Lecture Note 4
Amdahl's Law
Fallacy: low power at idle, high power at maximum consumption
- 100% load : 100% power consumption
- 50% load : 68% power consumption
- 10% load : 47% power consumption
Most data centers operates at 10% ~ 50% load
- consider designing processors to make power proportional to load
mips (Millions of instructions per second)
$$ \text{mips} = \frac{\text{Instruction cnt}}{\text{Execution time} \cdot 10^6} $$ -> not good!
- differences in ISAs
- differences in complexity between instruction
- CPI varies between programs given CPU
Summary
- Cost per performance is decreasing (Moores' law, but discontinued)
- Hierarchical layers (abstraction): hiding hardward details
- ISA
- Execution time to measure performance (better than mips metric)
- Power as limiting factor: using parallelism to solve this
Instructions: language of the Computer
Instruction set
- collection of instructions used by ISA
- different computers have different instruction sets
MIPS Instruction Set
- Arithmetic operations
add a, b, c // a <= b + c
- e.g.
f = (g+h) - (i+j)
//pseudo-code like MIPS
add t0, g, h // t0 <- g + h
add t1, i, j // t1 <- i + j
sub f, t0, t1 // f <- t0 - t1
Register Operands
Register file: 32 * 32 bit wide register file (single-word wide)
-
frequently accessed aata (#0 ~ #31)
-
$t0 ~ $t9 for temp values
-
$s0 - $s7 for saved variables
smaller is faster! : use registers (instead of slow main memory)
- e.g.
f = (g+h) - (i+j)
// f(s0), g(s0), h(s2), i(s3), j(s4)
add $t0, $s1, $s2 // t0 <- g + h
add $t1, $s3, $s4 // t1 <- i + j
sub $s0, $t0, $t1 // f <- t0 - t1
Memory operands (MIPS32)
- memory used for compositie data: array, data structures
- LOAD : memory -> register
- STORE : register -> memory
- memory address (1 byte interval)
- word (4 byte) aligned data
- Big endian architecture
memory operands e.g.
g(s1) = h(s2) + A[8](s3);
lw $0, 32($s3) // load word: 8 integers = 32 bytes
add $s1, $2, $t0
Registers vs memory
- Registers: fast / Memory : slow
- operating on memory requires load and stores (with register)

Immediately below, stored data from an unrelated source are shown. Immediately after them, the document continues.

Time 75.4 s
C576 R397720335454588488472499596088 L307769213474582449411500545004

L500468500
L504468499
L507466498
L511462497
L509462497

- compilers : need to use registers for faster program
Immediate Operands
addi $s3, $s3, 4 // s3 = s3 + 4
//no subi: use addi with negative
Constant zero register
$0 register always hold the constant 0:
add $t2, $s1, $0 // t2 = s1 + 0
Binary integers
-
Unsigned $$ x = \sum_{i}^{n-1}{x_i \cdot 2 ^{i}}$$
-
Signed $$ x = -x_{n-1} \cdot 2^{n-1} + \sum_{i}^{n-2}{x_i \cdot 2 ^{i}}$$
Sign extension / negation in MIPS
addi //extend immediate value
lb, lh //extend loaded byte/halfword
beq, bne //extend the displacement
MIPS R format instruction
32 = op(6) + rs(5) = rt(5) + rd(5) + shamt(5) + funct(6)
- op (opcode)
- rs (first src register)
- rt (second src register)
- rd (dst register)
- shamt (shift amount)
- funct (function code)